Colorado History and Genealogy Project





Colorado Central Railroad

The object of this road is railway communication between Denver and the mountain towns and cities of Colorado. It was completed to Golden City in September, 1870, which event was duly celebrated by the citizens of Denver, Golden City, and Gilpin and Clear Creek counties. Its completion thus far has already largely benefitted not only the rich agricultural and coal mining region it traverses, but the gold and silver mining districts in the mountains. This is the first railway to reach the foot-hills in Colorado, and may be the first to penetrate these and climb the mountain ranges beyond. 'Careful surveys have already defined the line of this road through the foothills and along spurs of the range to Georgetown, and have established, beyond question, the fact that our mountain cities and mining districts can and will have railroad facilities. It is, perhaps, needless to add that the mining interests of the Territory have already received a fresh impetus from the success of this enterprise, and that their future prosperity will be largely enhanced by the means of cheap and rapid transportation for freight and passengers, which this road will afford, when completed, to the mining districts.

The initial steps toward the formation of a company to construct and stock the Colorado Central were taken by W. A. H. Loveland, of Golden City, who is one of the present directors, and has always been an active and able friend of the enterprise. In his untiring efforts in pushing forward the work he has been ably aided by T. J. Carter, Esq., also of Golden City, the president of the road. These gentlemen have been promptly assisted by other capitalists, and have displayed commendable energy and business capacity in the management of the company's affairs ; and have not only made rapid progress in constructing the road, but have made it first-class in every way.

The work of completing the road to the mining districts is being pushed forward with much energy, and in a short time miners of Gilpin and Clear Creek counties will have railroad transportation for their ores to the base of the mountains.

The officers who have immediate charge of the business of the Colorado Central railroad are:

T. J. Carter, President;
J. B. Shepherd, General Freight and Ticket Agent.

The Denver and Rio Grande Railway Company has been organized, with General W J Palmer, of Denver, as president, and has issued stock to the amount of one million dollars, for the construction of the first 80 miles of road, and work is progressing rapidly. One hundred thousand dollars of the stock was taken in Colorado; two hundred thousand in other parts of the United States, and seven hundred thousand in Europe. The first 80 miles of this road will be completed during the summer of 1871, and the balance as soon thereafter as possible.

The company expects the countries, through which their road will pass, to aid them in securing the necessary funds required to complete it, by voting bonds for that purpose.
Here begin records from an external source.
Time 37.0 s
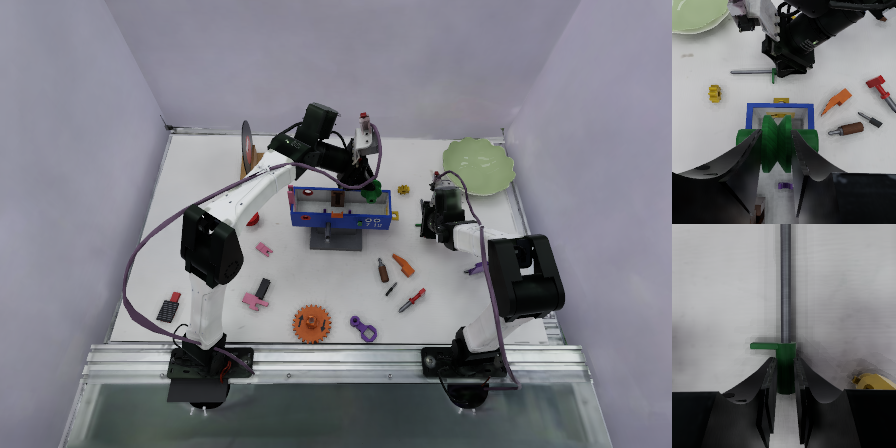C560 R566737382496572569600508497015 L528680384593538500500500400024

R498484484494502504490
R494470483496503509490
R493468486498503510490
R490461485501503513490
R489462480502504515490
This should be done liberally, as the road will develop the country and enhance the value of all kinds of property along its line. The route of this road, in Colorado, is through the richest agricultural and grazing districts, and sufficiently near the mountains and foot-hills to benefit the gold, silver and coal mining regions.

The well-known energy and business ability of the president of the company make the success of this enterprise a certainty, and ensure Colorado a continuous line of railroad from the northern to the southern borders.